Photo by Oliver Roos on Unsplash
One of the enduring memories of the past twenty years and some of work is getting hauled into my Supervisor’s office for a career chat. At the time I was twenty three, fresh off a year of national service quite literally in the middle of nowhere and two weeks into my first proper job. My Supervisor on the other hand was a stern, no-frills expat, fresh off an assignment in South East Asia, who fit the dour Scotsman stereotype to a tee, complete with a Protestant work ethic. Prior to said year of national service, I had spent most of growing up in a small town, in a small Nigerian state, the intricacies of corporate life being as alien to me as it would be to a small town boy in a King’s court.

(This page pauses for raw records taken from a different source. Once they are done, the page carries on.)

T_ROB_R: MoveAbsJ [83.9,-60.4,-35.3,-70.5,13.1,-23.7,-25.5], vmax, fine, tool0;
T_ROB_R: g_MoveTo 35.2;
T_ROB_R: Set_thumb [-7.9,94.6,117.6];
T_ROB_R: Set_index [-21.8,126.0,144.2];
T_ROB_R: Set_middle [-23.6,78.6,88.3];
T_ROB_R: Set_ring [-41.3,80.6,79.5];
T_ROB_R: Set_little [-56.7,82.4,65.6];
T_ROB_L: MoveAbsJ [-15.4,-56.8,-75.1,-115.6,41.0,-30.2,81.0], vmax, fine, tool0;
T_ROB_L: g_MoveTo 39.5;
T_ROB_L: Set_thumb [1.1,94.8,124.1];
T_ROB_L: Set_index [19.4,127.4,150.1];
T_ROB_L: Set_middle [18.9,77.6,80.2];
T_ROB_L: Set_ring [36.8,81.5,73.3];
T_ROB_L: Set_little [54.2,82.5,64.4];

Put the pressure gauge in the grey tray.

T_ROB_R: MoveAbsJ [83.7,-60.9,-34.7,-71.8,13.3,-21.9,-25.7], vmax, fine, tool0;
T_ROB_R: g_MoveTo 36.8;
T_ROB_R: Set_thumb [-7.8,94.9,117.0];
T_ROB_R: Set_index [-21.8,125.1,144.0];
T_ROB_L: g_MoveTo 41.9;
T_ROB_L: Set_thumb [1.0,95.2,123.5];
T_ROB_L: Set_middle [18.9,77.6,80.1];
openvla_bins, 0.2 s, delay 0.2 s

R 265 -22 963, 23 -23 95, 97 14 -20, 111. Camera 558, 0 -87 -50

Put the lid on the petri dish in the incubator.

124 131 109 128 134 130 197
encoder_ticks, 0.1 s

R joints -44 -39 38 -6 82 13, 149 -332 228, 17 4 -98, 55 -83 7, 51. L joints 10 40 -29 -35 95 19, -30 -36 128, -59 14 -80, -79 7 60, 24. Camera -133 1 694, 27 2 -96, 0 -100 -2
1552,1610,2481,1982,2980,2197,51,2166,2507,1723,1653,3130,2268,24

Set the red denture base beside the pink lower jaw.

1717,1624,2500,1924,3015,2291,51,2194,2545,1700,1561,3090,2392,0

The job was as one of five new hires, four of us fresh graduates. It was at one of the oil & gas exploration companies in the country and paid more in that first year than what my father – a 30 year University Professor at the time – earned. It was, to put it mildly, the very definition of life changing money. Over time, it would come out that someone in the great corporate behemoth had the idea to recruit fresh grads for the first time in nearly a decade, the intent being to organically develop talent for a change rather than poach from elsewhere.
The chat boiled down to one question – what path I was interested in pursuing over my putative career with the company. As I recall it, he leaned back in his chair, hands on his head and proceeded to describe a parable of ladders, one technical and one managerial. The choice before me was between being a specialist or a generalist. My choice that day was to be a specialist, the allure of a niche specialty, being a purveyor of somewhat esoteric knowledge, and the one example I knew being some of the things which predisposed me to that choice.
The generalist v. specialist debate is one which continues to simmer, presumably for the very reason that there are pros and cons to both. In perhaps the most popular book on the subject, Range, David Epstein weighs in on the side of the generalists, concluding that people who think broadly(generalists) have an inherent advantage over experts (specialists) in a world where computers (LLMs perhaps?) are eating the world. AI and the “death” of expertise is relevant in this regard.
At first glance Cal Newport, of the Deep Work and So Good They Can’t Ignore You fame appears to fly the flag for specialists. A deeper look however suggests things might be a bit more nuanced than that, particularly when viewed through the lens of career capital and the five habits of a craftsman he espouses.
It seems to me therefore, that it is perhaps not an either or question, but a both and one, one which must necessarily take into account the intersection of the individual, their personality and the opportunities available at any given time. In my case, my Enneagram 5/ INTJ type lends itself to a motivation for knowledge, hence the joy I have derived from a deep, somewhat niche specialty. Being somewhat introverted has also been a consideration, as being a specialist has led me down the Independent Contributor route, rather than a supervisory/ managerial one.
My niche specialty has also opened doors across multiple continents, enabling to some extent the luxury of being prodigal. With the benefit of twenty years and a bit under my belt, that decision appears to have been a good (if not the right) one. I wonder though, if that will remain the case over the next twenty.